Brent futures fell by $1.60, or 2.13%, to $73.35 per barrel by 05:31 Kyiv time after falling 3.2% earlier, the largest daily percentage drop since March 5. Futures for US West Texas Intermediate crude fell $1.62, or 2.26%, to $70.09 after falling 3.4% earlier.
Market experts’ comments
The markets finally got the long-awaited “clarity” on Trump’s tariffs, but they didn’t like it.
“The tariffs are comprehensive and much higher than we expected. Earlier, people were talking about whether clarity would help the market. But now we have clarity, and no one likes what they see,”
– said Jeanette Gerratti, chief economist at Robertson Stephens, a consulting firm based in the US technology center of Menlo Park, California.

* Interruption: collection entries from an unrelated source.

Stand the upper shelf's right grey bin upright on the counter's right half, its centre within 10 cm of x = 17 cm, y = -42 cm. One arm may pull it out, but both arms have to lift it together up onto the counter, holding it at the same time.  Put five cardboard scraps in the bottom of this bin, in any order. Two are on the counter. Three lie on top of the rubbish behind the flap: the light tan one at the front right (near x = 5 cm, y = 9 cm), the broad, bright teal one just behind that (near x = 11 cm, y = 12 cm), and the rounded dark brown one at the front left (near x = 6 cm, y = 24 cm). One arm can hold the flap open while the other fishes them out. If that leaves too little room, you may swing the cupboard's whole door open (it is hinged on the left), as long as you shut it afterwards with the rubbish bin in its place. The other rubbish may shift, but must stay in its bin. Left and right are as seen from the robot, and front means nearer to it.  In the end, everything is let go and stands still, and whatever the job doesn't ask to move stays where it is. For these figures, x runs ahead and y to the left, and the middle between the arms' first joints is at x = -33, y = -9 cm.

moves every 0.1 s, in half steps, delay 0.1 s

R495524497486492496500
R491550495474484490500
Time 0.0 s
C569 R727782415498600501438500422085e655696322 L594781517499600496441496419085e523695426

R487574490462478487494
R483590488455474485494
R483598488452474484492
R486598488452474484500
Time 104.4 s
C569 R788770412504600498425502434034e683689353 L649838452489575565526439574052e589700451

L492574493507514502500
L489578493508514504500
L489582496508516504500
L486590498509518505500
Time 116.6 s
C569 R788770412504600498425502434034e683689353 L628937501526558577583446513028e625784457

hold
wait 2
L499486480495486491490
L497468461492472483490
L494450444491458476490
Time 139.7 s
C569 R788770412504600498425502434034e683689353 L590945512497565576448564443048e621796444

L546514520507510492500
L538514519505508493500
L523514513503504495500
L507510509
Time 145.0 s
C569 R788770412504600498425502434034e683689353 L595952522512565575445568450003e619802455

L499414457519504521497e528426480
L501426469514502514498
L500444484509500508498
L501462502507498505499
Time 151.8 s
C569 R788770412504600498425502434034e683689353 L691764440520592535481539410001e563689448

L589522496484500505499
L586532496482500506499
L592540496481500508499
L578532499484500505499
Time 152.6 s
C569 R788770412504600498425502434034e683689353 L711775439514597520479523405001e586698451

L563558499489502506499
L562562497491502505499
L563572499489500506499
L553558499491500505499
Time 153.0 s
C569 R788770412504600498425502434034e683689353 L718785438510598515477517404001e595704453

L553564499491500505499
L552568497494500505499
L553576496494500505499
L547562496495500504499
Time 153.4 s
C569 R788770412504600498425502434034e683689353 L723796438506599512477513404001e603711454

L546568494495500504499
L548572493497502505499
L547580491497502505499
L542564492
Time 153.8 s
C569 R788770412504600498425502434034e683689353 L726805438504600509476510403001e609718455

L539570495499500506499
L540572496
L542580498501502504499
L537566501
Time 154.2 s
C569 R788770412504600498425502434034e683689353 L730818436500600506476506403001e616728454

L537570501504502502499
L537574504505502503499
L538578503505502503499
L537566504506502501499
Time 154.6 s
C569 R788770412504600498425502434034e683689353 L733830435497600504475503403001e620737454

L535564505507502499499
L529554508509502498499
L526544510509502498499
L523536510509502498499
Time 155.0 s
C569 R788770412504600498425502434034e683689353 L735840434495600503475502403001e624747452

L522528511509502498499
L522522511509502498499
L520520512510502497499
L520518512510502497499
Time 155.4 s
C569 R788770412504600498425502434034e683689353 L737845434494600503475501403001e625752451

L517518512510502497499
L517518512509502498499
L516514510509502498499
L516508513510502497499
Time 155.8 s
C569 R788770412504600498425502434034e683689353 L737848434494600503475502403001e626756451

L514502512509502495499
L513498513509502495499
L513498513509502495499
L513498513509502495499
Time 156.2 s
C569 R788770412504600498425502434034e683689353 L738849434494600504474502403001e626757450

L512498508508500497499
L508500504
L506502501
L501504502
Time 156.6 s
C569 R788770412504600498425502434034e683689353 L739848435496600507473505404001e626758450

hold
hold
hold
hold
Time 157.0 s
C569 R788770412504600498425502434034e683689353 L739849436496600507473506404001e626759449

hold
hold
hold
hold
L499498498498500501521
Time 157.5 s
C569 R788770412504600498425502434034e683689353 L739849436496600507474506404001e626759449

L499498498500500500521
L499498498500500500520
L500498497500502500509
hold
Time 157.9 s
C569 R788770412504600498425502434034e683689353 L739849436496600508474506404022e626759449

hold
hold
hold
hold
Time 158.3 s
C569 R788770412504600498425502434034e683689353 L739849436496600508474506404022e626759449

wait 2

Most experts say that Trump’s move is an extremely powerful blow to global trade.
“The tariffs announced today pose a significant risk to global trade. Supply chains in East Asia are under particular pressure,”
– said Zhiwei Zhang, chief economist at Pinpoint Asset Management in Hong Kong.
However, tariffs never work one way. It is expected that the US trading partners will respond with their own countermeasures.
“Tariff rates are well above baseline expectations, and if they are not immediately reduced, expectations of a US recession will rise sharply,”
– said Tony Sycamore, market analyst at IG.